Example assertion (poi_changed_path_floor, fast lane):

poi = build_points_of_interest(
    changed_paths={"src/widget.cpp"},
    risk=RiskRules.from_dict({"src/**": 0}),   # mis-weighted: zero weight
    pattern_triggers=[], baseline=None, candidate=snap,
)
assert any(p.path.endswith("widget.cpp") for p in poi.items)   # floor holds

Acceptance: both suites green in the fast lane (Python only, synthetic snapshots — no compiler); integrity_unlinked_source_evidence additionally asserts the rendered report names the failed boundary class.

7. Sequencing rationale¶

Land compiler-free, high-payload cases first so the catalog grows without an external-tool dependency while exercising genuinely-new code paths:

Phase 0 (enabling) — unblocks everything; no behavior change.
Phase 2 crosschecks — highest ADR-035-thesis payload, buildable as synthetic AbiSnapshot pairs today.
Phase 1 audit — single-artifact, smallest fixtures, immediate value.
Phase 3 POI/integrity — strongest "sources guide sources" narrative but depends on the Phase 0 scan-plan assertion surface.

Each phase is independently shippable behind its own PR; Phase 0 is the only hard dependency.

8. Risks & mitigations¶

Catalog count churn. Adding 9 catalog cases moves the doc-count-sync headline and examples/README.md distribution. Mitigation: regenerate via scripts/gen_examples_docs.py in the same commit; never hand-edit the generated regions.
FP-rate creep. New crosscheck kinds firing on healthy libraries. Mitigation: every positive case ships a clean negative counterpart; corpus baseline stays 0/0; nothing gates until the FP-rate gate trusts the check.
castxml flakiness on case147/case149 live-replay. Mitigation: prefer the Flow-2 abicheck_inputs/ pack (no live frontend) for everything except the depth-ladder case that must demonstrate a real compiler pass; mark live cases integration and wire ABICHECK_MIN_EXECUTED.
Schema drift. v4 fields out of sync across the three test readers. Mitigation: additive-only fields, defaulted; one shared loader; CI runs test_example_autodiscovery + test_evidence_tiers + test_abi_examples.

9. Use-case tracking¶

Add planned entries to docs/development/usecase-registry.yaml under a new gap G20, one per phase (G20.1 / G20.2 / G20.3), each cross-referencing the G19 engine entry and the ADR-035 decision it demonstrates (D2/D4/D7/D8).

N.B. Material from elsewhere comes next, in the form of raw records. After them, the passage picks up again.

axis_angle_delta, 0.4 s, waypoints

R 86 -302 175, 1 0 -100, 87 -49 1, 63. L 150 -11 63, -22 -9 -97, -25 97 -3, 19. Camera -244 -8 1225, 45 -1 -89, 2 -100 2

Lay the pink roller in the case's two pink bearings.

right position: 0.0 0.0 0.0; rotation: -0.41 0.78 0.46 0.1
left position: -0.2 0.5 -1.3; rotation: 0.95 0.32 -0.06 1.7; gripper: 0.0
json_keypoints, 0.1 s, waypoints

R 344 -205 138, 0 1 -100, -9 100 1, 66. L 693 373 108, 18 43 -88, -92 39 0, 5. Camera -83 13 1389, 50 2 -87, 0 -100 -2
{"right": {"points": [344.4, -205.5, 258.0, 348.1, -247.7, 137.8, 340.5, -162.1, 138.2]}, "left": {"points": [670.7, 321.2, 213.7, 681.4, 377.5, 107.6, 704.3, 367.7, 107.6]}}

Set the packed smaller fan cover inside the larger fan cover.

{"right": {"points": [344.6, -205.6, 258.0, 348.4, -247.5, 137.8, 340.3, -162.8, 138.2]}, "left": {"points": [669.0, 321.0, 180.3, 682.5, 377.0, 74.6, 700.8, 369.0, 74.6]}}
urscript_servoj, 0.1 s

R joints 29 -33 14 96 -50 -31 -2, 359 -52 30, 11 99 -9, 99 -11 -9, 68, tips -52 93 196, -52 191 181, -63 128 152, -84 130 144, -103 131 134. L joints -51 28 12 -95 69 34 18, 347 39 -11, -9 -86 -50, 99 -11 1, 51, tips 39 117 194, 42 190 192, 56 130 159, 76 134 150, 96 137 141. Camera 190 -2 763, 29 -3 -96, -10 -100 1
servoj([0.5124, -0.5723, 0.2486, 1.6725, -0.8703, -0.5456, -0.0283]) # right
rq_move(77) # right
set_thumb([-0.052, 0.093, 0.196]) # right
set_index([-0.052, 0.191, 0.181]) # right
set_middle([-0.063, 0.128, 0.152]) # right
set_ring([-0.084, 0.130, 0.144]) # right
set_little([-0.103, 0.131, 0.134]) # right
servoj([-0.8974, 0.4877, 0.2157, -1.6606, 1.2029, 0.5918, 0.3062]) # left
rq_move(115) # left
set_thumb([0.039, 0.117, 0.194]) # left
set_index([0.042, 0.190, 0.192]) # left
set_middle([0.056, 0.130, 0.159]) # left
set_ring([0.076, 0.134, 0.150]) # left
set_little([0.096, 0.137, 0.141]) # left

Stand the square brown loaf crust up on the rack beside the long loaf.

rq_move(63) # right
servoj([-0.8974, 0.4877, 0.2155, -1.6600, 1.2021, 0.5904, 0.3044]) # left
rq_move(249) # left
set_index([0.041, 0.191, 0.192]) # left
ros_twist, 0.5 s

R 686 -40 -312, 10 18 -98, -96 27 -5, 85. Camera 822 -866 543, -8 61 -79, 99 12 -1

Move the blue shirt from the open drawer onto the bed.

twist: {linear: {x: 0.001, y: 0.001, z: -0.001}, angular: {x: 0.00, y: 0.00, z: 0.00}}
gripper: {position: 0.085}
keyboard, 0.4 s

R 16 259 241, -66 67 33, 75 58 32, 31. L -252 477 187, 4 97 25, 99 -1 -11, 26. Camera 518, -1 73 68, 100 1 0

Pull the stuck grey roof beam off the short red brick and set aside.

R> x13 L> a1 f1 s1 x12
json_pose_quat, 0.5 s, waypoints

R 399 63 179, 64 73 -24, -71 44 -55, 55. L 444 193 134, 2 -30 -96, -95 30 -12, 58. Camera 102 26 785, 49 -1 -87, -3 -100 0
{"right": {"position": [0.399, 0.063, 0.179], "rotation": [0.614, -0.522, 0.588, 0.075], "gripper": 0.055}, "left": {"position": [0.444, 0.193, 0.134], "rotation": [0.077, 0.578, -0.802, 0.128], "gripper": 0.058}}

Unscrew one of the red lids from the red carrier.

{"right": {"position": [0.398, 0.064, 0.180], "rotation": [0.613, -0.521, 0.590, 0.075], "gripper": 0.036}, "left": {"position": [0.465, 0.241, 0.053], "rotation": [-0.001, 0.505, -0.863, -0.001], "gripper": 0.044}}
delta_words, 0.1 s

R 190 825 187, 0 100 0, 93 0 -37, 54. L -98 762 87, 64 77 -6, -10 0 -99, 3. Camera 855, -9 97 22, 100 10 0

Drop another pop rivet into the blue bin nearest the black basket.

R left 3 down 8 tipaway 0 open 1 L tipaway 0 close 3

10. Relationship to existing work¶

G19 / ADR-035 — consumes the engine G19 shipped; no detector or policy change. buildsource/crosscheck.py, poi.py, risk.py, service.run_scan are used as-is for every case except one scoped reporting/plumbing task (§3.3): extending _layers_from_coverage to carry the D4 integrity counters onto ScanResult so the rendered report (not just an internal object) shows them. Tracked as the single engine touch in this plan; all other cases assert against existing objects.
tests/test_crosscheck.py — the _snap(**kw) synthetic-snapshot + _coverage/_findings_of helpers Phase 2/3 reuse directly.
tests/test_pattern_audit_scenarios.py — the model for the test-only scenario suites.
G11 single-binary audit — Phase 1 audit cases extend its surface tooling (surface-report, scan --audit).
scripts/evidence_tiers.py — already maps all eight kinds; Phase 0 only adds L5 to the accepted min_evidence set.
scripts/check_ai_readiness.py — examples-ground-truth, examples-readme-sync, doc-count-sync, changekind-detector, changekind-docs gate every new catalog case.